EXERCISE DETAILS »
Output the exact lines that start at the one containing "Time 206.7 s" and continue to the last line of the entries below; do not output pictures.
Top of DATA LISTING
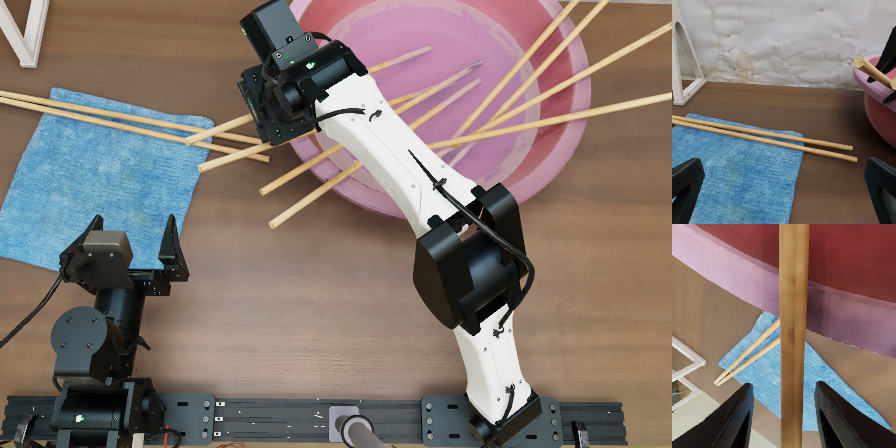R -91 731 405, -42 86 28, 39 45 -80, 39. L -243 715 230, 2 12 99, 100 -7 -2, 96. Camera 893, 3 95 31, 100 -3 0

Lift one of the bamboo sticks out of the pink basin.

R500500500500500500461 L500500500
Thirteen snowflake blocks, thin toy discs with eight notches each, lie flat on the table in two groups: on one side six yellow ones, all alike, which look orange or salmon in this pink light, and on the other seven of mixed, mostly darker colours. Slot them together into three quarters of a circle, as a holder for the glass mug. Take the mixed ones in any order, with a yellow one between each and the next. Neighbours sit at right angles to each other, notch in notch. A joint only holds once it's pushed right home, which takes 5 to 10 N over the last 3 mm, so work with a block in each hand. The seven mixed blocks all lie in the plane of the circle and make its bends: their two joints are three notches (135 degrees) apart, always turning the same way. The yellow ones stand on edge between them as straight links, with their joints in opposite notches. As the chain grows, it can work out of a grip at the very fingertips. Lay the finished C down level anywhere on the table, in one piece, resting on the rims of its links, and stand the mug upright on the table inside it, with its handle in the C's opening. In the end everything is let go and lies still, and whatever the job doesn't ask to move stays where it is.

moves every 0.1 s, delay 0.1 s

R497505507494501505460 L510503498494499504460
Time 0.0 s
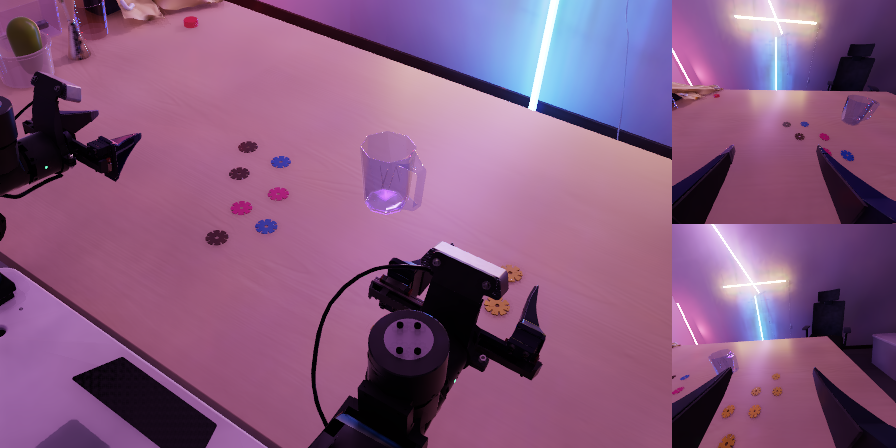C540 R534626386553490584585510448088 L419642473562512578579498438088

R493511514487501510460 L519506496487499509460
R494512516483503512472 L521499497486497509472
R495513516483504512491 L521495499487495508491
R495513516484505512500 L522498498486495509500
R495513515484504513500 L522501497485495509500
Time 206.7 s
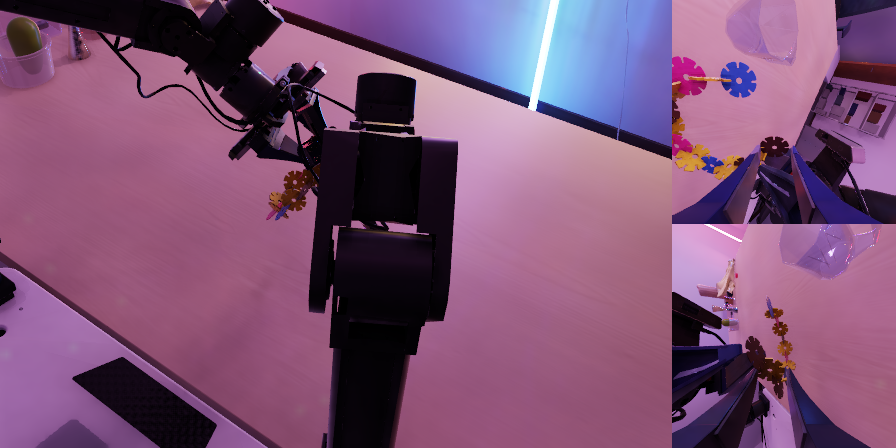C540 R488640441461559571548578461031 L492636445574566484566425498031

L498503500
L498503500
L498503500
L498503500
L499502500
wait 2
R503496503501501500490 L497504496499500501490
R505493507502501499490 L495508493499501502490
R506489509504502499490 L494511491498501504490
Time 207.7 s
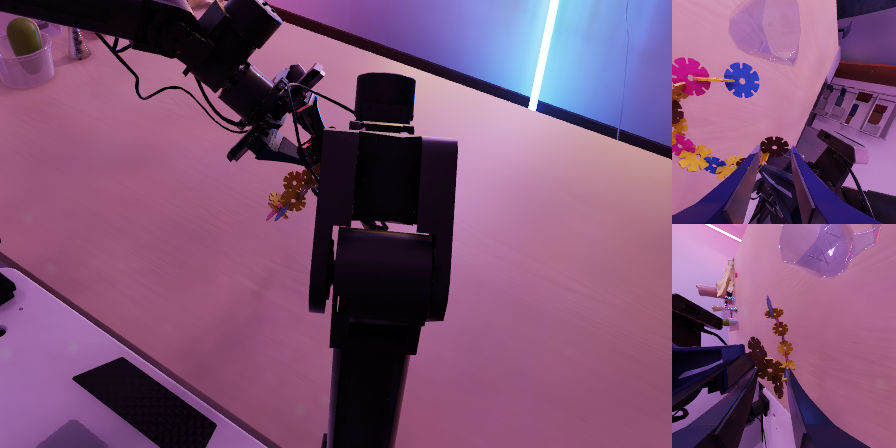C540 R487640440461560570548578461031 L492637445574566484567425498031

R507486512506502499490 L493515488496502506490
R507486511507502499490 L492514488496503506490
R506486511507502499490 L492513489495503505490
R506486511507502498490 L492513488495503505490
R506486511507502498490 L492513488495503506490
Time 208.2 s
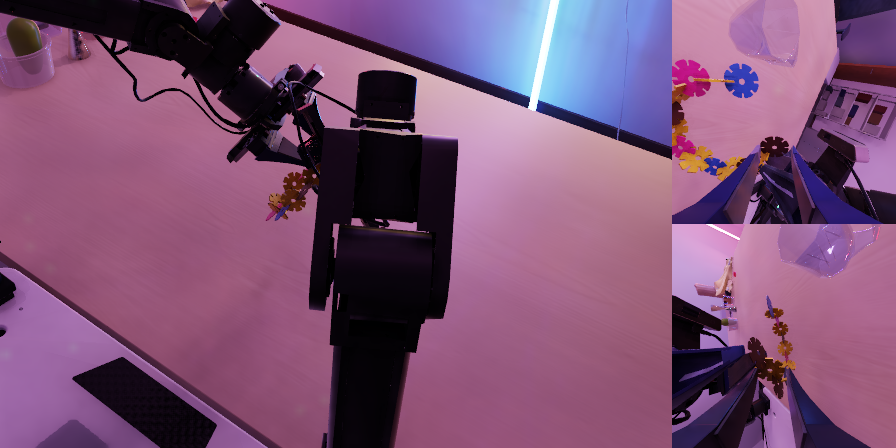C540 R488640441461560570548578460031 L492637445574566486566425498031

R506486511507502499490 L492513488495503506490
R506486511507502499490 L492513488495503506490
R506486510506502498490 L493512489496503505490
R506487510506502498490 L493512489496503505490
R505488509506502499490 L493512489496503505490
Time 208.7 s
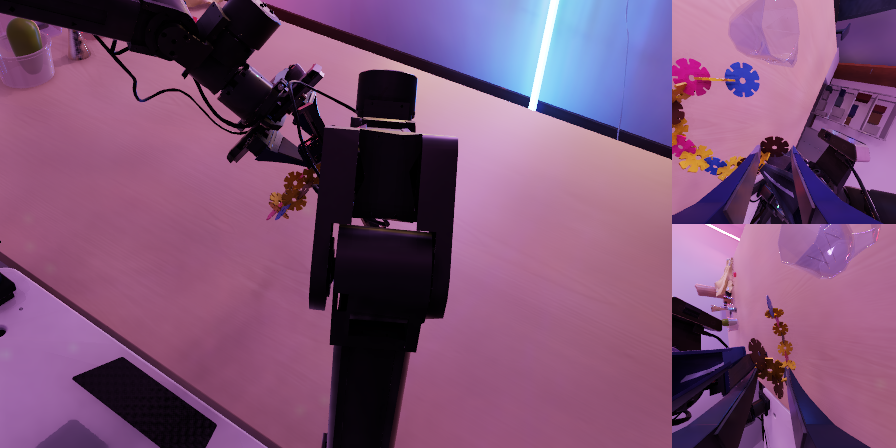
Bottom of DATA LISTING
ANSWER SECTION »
Time 206.7 s
C540 R488640441461559571548578461031 L492636445574566484566425498031

L498503500
L498503500
L498503500
L498503500
L499502500
wait 2
R503496503501501500490 L497504496499500501490
R505493507502501499490 L495508493499501502490
R506489509504502499490 L494511491498501504490
Time 207.7 s
C540 R487640440461560570548578461031 L492637445574566484567425498031

R507486512506502499490 L493515488496502506490
R507486511507502499490 L492514488496503506490
R506486511507502499490 L492513489495503505490
R506486511507502498490 L492513488495503505490
R506486511507502498490 L492513488495503506490
Time 208.2 s
C540 R488640441461560570548578460031 L492637445574566486566425498031

R506486511507502499490 L492513488495503506490
R506486511507502499490 L492513488495503506490
R506486510506502498490 L493512489496503505490
R506487510506502498490 L493512489496503505490
R505488509506502499490 L493512489496503505490
Time 208.7 s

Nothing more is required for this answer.